Rees-mogg leads backlash against plan to raise capital gains tax
JACOB REES-MOGG has hit out at plans to increase capital gains tax (CGT) amid a mounting backlash against proposals to target investors and landlords.
In one of his first interventions since resigning from the Cabinet last month, the former business secretary yesterday suggested that a planned rise in the headline rate of the tax would put the property market at risk and damage economic growth.
His concerns were echoed by a chorus of business leaders and Tory donors including the Marks & Spencer chairman Archie Norman and Peter Hargreaves, founder of the FTSE 100 broker Hargreaves Lansdown.
Mr Rees-mogg said: “CGT is an inefficient tax where people simply delay transactions when it is too high.
“Increasing it is, therefore, economically inefficient and leads to the poor allocation of capital. This weakens economic growth.
“There would be a risk to the property market, already affected by rising interest rates, of any change to CGT as landlords may seek to leave the market.”
Another former Cabinet minister said many MPS were furious about the plans and added: “A large number of Conservatives are likely to be seething with anger but will accept that the leadership can govern in coalition with Labour if they have to.”
The Daily Telegraph revealed yesterday that Jeremy Hunt is preparing a raid on entrepreneurs, savers and landlords to help plug the £50bn hole in Britain’s public finances.

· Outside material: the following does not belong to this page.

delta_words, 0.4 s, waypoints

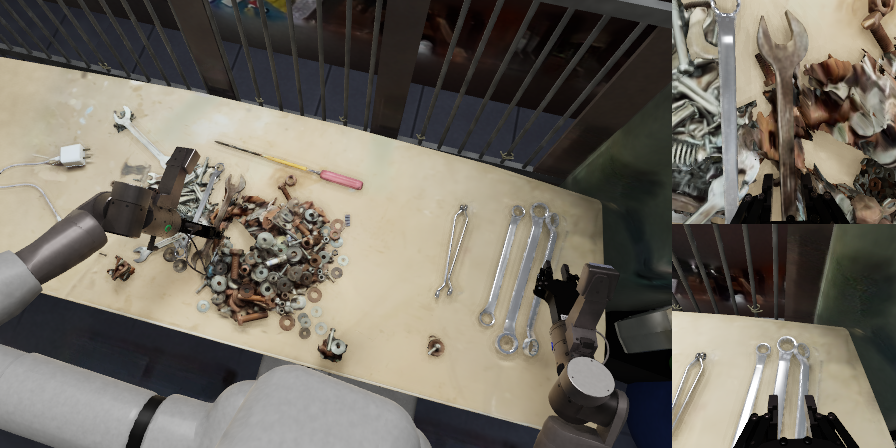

CGT is taxed on assets including shares and buy-to-let property when they are sold. The Chancellor is examining changes to the headline rate, reliefs and allowances on CGT.
Tory donors accused the Government of being un-conservative over the plans. Lord Cruddas, the founder of trading business CMC Markets, said: “I fear the Conservative Party is no longer Conservative but an amalgamation of Lib Dem and Labour and Remainers.”